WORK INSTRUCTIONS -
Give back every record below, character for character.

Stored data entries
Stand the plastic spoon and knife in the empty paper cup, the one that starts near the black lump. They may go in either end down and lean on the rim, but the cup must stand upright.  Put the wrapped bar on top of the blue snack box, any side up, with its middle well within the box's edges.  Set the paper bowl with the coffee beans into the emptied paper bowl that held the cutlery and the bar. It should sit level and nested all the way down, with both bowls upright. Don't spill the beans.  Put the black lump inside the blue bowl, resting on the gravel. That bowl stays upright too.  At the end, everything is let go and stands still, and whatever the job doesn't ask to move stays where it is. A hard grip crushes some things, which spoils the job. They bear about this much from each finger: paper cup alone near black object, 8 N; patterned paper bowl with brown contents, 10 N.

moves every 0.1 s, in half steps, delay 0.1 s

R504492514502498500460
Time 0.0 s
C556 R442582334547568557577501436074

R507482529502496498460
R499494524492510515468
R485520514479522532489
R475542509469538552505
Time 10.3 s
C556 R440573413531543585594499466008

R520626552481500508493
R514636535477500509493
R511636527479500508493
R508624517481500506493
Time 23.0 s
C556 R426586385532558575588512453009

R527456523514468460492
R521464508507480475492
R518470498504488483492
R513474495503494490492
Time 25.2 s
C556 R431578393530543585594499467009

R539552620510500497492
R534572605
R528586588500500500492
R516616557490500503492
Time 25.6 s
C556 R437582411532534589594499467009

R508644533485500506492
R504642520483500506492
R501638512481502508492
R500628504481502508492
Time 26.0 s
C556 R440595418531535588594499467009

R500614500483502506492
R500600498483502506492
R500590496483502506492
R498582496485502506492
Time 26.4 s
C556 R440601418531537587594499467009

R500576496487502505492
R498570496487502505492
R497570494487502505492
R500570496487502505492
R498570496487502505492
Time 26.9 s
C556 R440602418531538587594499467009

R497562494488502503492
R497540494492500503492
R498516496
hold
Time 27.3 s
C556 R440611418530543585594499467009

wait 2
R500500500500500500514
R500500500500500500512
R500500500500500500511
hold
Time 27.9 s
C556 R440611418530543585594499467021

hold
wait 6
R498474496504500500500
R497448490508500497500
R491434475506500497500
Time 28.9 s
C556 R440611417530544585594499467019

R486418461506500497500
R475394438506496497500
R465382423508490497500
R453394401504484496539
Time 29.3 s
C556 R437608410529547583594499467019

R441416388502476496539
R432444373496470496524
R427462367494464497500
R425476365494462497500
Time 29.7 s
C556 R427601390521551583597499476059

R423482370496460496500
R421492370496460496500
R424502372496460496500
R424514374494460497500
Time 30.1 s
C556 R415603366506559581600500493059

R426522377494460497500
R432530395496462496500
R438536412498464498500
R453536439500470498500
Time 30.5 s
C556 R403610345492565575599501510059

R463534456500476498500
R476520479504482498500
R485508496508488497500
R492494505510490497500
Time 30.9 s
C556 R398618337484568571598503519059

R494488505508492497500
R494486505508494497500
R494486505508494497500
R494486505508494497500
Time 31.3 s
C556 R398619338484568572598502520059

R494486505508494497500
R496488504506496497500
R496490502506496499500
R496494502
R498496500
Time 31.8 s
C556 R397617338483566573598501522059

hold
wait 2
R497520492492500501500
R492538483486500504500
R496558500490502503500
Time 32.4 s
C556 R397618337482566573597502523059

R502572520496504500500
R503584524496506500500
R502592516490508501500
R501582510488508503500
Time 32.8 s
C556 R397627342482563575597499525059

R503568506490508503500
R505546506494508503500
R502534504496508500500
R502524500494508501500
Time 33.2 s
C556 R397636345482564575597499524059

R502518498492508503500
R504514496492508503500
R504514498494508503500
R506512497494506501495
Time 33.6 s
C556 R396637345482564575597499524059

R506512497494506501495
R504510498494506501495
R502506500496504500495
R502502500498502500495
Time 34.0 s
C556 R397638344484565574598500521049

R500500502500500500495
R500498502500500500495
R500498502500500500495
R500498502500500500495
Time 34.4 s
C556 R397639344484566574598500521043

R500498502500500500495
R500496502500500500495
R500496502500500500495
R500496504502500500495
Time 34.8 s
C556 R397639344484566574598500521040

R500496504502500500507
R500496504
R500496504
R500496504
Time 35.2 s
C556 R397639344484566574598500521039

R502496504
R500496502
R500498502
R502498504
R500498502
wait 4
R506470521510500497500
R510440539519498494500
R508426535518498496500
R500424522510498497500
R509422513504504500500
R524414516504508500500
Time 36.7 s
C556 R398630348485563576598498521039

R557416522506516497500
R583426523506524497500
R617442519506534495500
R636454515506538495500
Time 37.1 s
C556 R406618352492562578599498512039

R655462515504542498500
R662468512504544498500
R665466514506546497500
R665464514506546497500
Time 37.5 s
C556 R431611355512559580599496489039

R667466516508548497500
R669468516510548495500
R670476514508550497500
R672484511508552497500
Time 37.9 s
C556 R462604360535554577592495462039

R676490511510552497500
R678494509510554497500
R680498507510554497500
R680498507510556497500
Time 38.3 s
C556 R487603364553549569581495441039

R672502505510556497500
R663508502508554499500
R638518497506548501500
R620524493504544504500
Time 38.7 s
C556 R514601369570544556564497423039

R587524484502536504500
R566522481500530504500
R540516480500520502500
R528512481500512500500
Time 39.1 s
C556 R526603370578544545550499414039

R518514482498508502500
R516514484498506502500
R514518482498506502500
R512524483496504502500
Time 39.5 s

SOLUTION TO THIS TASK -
Stand the plastic spoon and knife in the empty paper cup, the one that starts near the black lump. They may go in either end down and lean on the rim, but the cup must stand upright.  Put the wrapped bar on top of the blue snack box, any side up, with its middle well within the box's edges.  Set the paper bowl with the coffee beans into the emptied paper bowl that held the cutlery and the bar. It should sit level and nested all the way down, with both bowls upright. Don't spill the beans.  Put the black lump inside the blue bowl, resting on the gravel. That bowl stays upright too.  At the end, everything is let go and stands still, and whatever the job doesn't ask to move stays where it is. A hard grip crushes some things, which spoils the job. They bear about this much from each finger: paper cup alone near black object, 8 N; patterned paper bowl with brown contents, 10 N.

moves every 0.1 s, in half steps, delay 0.1 s

R504492514502498500460
Time 0.0 s
C556 R442582334547568557577501436074

R507482529502496498460
R499494524492510515468
R485520514479522532489
R475542509469538552505
Time 10.3 s
C556 R440573413531543585594499466008

R520626552481500508493
R514636535477500509493
R511636527479500508493
R508624517481500506493
Time 23.0 s
C556 R426586385532558575588512453009

R527456523514468460492
R521464508507480475492
R518470498504488483492
R513474495503494490492
Time 25.2 s
C556 R431578393530543585594499467009

R539552620510500497492
R534572605
R528586588500500500492
R516616557490500503492
Time 25.6 s
C556 R437582411532534589594499467009

R508644533485500506492
R504642520483500506492
R501638512481502508492
R500628504481502508492
Time 26.0 s
C556 R440595418531535588594499467009

R500614500483502506492
R500600498483502506492
R500590496483502506492
R498582496485502506492
Time 26.4 s
C556 R440601418531537587594499467009

R500576496487502505492
R498570496487502505492
R497570494487502505492
R500570496487502505492
R498570496487502505492
Time 26.9 s
C556 R440602418531538587594499467009

R497562494488502503492
R497540494492500503492
R498516496
hold
Time 27.3 s
C556 R440611418530543585594499467009

wait 2
R500500500500500500514
R500500500500500500512
R500500500500500500511
hold
Time 27.9 s
C556 R440611418530543585594499467021

hold
wait 6
R498474496504500500500
R497448490508500497500
R491434475506500497500
Time 28.9 s
C556 R440611417530544585594499467019

R486418461506500497500
R475394438506496497500
R465382423508490497500
R453394401504484496539
Time 29.3 s
C556 R437608410529547583594499467019

R441416388502476496539
R432444373496470496524
R427462367494464497500
R425476365494462497500
Time 29.7 s
C556 R427601390521551583597499476059

R423482370496460496500
R421492370496460496500
R424502372496460496500
R424514374494460497500
Time 30.1 s
C556 R415603366506559581600500493059

R426522377494460497500
R432530395496462496500
R438536412498464498500
R453536439500470498500
Time 30.5 s
C556 R403610345492565575599501510059

R463534456500476498500
R476520479504482498500
R485508496508488497500
R492494505510490497500
Time 30.9 s
C556 R398618337484568571598503519059

R494488505508492497500
R494486505508494497500
R494486505508494497500
R494486505508494497500
Time 31.3 s
C556 R398619338484568572598502520059

R494486505508494497500
R496488504506496497500
R496490502506496499500
R496494502
R498496500
Time 31.8 s
C556 R397617338483566573598501522059

hold
wait 2
R497520492492500501500
R492538483486500504500
R496558500490502503500
Time 32.4 s
C556 R397618337482566573597502523059

R502572520496504500500
R503584524496506500500
R502592516490508501500
R501582510488508503500
Time 32.8 s
C556 R397627342482563575597499525059

R503568506490508503500
R505546506494508503500
R502534504496508500500
R502524500494508501500
Time 33.2 s
C556 R397636345482564575597499524059

R502518498492508503500
R504514496492508503500
R504514498494508503500
R506512497494506501495
Time 33.6 s
C556 R396637345482564575597499524059

R506512497494506501495
R504510498494506501495
R502506500496504500495
R502502500498502500495
Time 34.0 s
C556 R397638344484565574598500521049

R500500502500500500495
R500498502500500500495
R500498502500500500495
R500498502500500500495
Time 34.4 s
C556 R397639344484566574598500521043

R500498502500500500495
R500496502500500500495
R500496502500500500495
R500496504502500500495
Time 34.8 s
C556 R397639344484566574598500521040

R500496504502500500507
R500496504
R500496504
R500496504
Time 35.2 s
C556 R397639344484566574598500521039

R502496504
R500496502
R500498502
R502498504
R500498502
wait 4
R506470521510500497500
R510440539519498494500
R508426535518498496500
R500424522510498497500
R509422513504504500500
R524414516504508500500
Time 36.7 s
C556 R398630348485563576598498521039

R557416522506516497500
R583426523506524497500
R617442519506534495500
R636454515506538495500
Time 37.1 s
C556 R406618352492562578599498512039

R655462515504542498500
R662468512504544498500
R665466514506546497500
R665464514506546497500
Time 37.5 s
C556 R431611355512559580599496489039

R667466516508548497500
R669468516510548495500
R670476514508550497500
R672484511508552497500
Time 37.9 s
C556 R462604360535554577592495462039

R676490511510552497500
R678494509510554497500
R680498507510554497500
R680498507510556497500
Time 38.3 s
C556 R487603364553549569581495441039

R672502505510556497500
R663508502508554499500
R638518497506548501500
R620524493504544504500
Time 38.7 s
C556 R514601369570544556564497423039

R587524484502536504500
R566522481500530504500
R540516480500520502500
R528512481500512500500
Time 39.1 s
C556 R526603370578544545550499414039

R518514482498508502500
R516514484498506502500
R514518482498506502500
R512524483496504502500
Time 39.5 s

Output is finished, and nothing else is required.